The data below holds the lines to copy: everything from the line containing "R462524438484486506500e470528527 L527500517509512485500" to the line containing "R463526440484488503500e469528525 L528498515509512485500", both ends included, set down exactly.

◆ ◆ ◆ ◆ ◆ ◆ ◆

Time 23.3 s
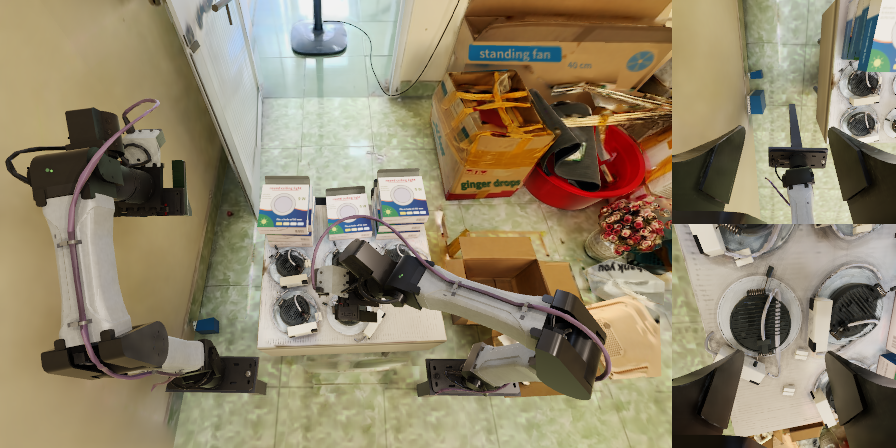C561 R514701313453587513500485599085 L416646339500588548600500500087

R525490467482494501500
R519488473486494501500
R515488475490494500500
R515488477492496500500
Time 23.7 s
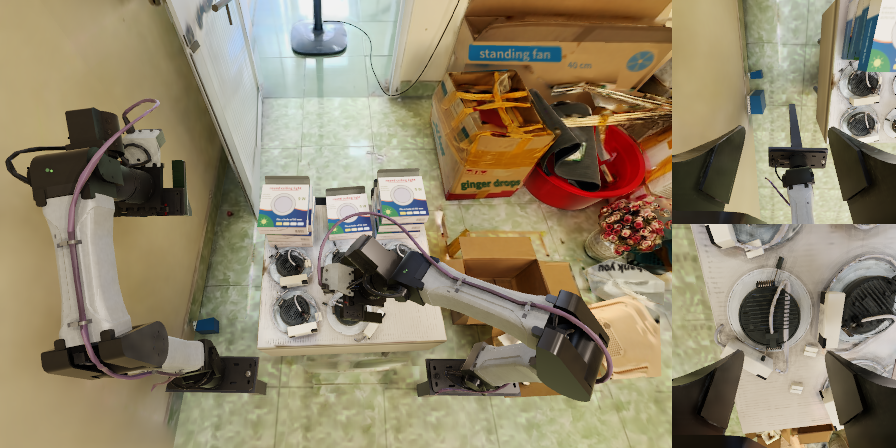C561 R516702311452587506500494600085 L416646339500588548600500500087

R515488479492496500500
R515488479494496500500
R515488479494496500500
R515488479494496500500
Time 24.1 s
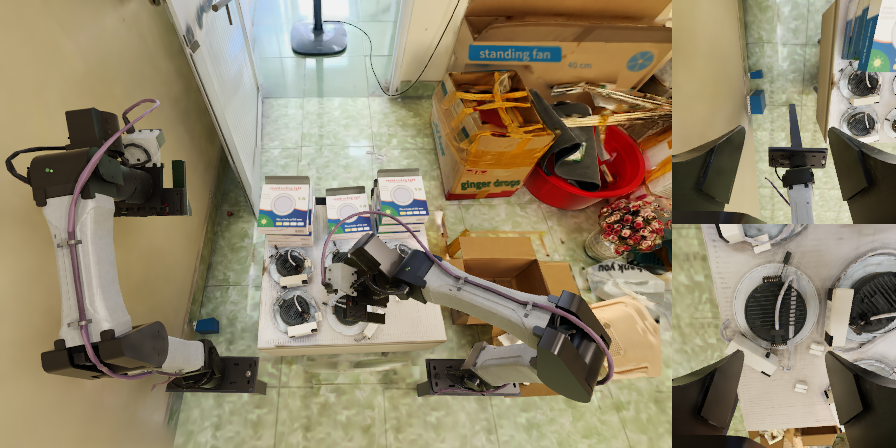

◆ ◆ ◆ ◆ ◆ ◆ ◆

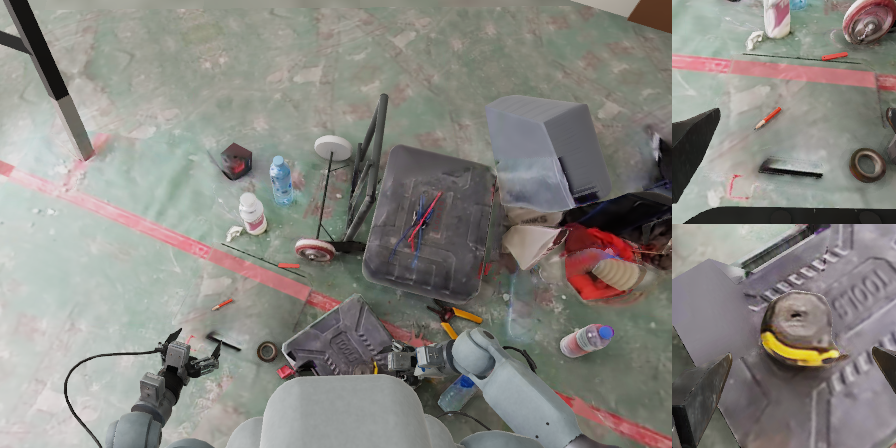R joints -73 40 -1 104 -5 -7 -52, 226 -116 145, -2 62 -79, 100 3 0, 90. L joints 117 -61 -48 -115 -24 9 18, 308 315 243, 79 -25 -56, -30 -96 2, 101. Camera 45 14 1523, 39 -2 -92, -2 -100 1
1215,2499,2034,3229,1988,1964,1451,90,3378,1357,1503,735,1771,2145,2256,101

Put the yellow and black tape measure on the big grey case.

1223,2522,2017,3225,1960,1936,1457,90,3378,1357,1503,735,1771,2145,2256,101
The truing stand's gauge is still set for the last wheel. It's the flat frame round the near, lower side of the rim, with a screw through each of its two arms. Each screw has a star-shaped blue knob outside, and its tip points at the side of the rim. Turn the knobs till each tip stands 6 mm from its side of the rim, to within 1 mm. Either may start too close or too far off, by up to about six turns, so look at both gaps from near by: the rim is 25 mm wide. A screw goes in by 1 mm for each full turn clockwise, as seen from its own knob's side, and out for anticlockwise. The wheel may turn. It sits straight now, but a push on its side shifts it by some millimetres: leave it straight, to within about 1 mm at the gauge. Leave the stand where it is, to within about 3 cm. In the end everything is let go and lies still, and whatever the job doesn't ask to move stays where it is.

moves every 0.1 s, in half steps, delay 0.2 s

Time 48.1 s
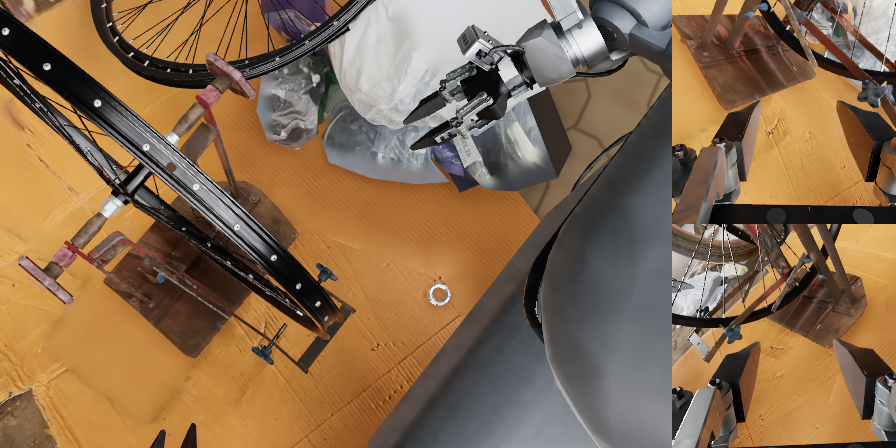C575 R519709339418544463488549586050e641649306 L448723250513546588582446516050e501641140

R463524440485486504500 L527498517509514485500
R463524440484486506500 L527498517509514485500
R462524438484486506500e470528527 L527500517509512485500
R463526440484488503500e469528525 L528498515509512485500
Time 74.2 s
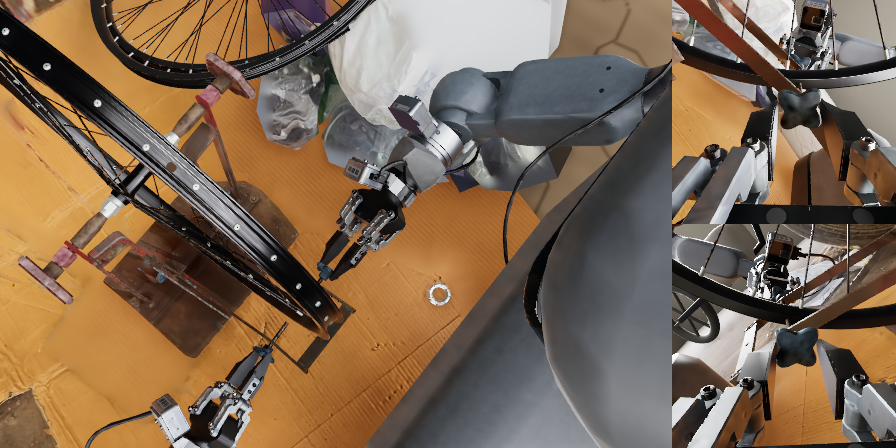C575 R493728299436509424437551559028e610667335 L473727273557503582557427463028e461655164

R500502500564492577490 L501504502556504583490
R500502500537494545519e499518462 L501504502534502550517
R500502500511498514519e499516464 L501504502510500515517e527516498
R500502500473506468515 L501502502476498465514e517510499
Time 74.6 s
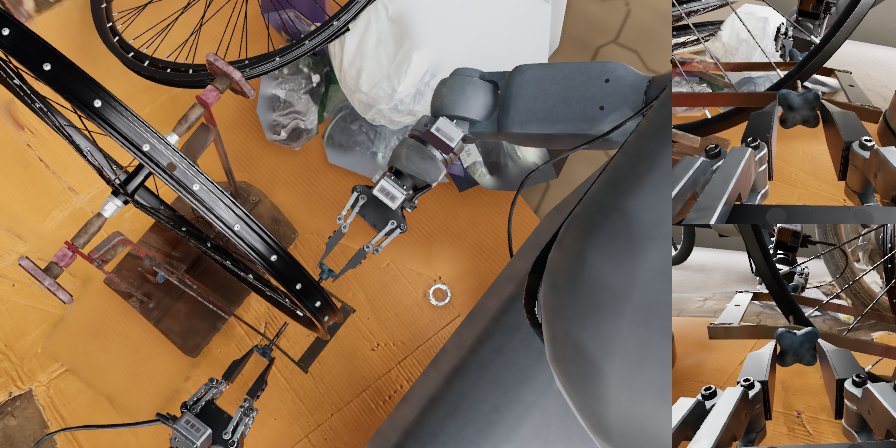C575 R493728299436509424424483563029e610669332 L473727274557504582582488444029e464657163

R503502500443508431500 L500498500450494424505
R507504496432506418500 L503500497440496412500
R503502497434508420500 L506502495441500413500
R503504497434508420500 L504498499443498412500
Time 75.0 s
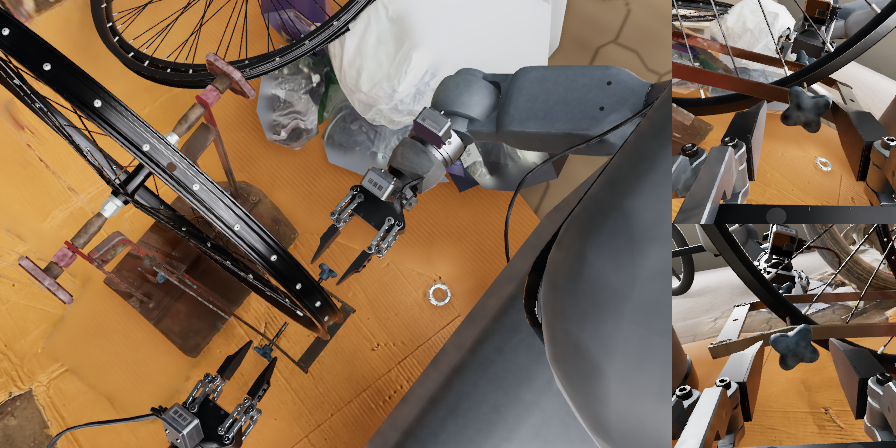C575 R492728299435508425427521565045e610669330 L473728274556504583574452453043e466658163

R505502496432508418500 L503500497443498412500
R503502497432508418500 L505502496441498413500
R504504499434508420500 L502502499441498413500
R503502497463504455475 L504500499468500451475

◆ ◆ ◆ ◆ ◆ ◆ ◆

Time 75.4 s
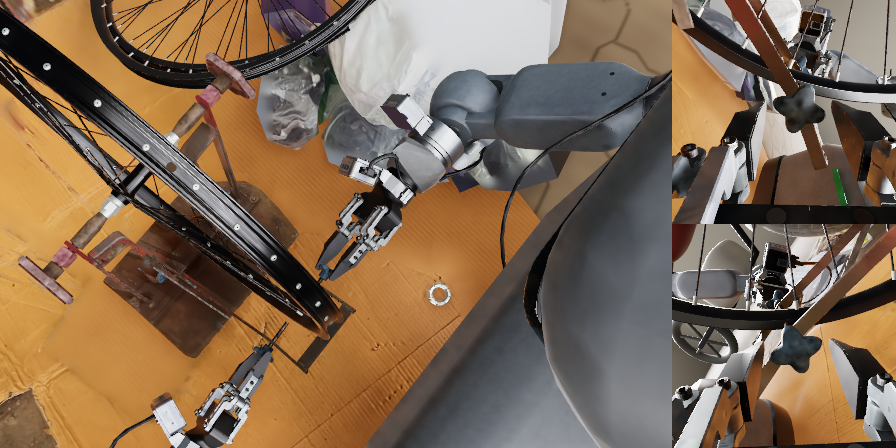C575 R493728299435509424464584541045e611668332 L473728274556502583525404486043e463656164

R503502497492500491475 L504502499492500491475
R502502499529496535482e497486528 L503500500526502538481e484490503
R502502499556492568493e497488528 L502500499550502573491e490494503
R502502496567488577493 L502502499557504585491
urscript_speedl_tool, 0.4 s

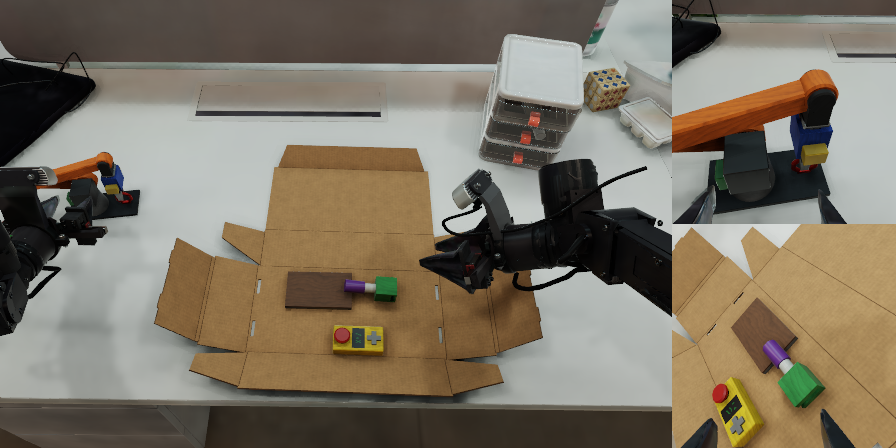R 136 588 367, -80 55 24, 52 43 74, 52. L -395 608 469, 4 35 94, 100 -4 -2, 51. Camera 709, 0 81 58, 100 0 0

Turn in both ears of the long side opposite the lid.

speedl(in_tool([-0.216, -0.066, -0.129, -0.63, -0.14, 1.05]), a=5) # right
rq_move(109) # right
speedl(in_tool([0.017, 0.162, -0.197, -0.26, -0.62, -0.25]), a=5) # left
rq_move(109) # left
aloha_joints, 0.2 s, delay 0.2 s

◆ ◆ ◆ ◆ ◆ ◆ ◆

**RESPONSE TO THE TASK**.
R462524438484486506500e470528527 L527500517509512485500
R463526440484488503500e469528525 L528498515509512485500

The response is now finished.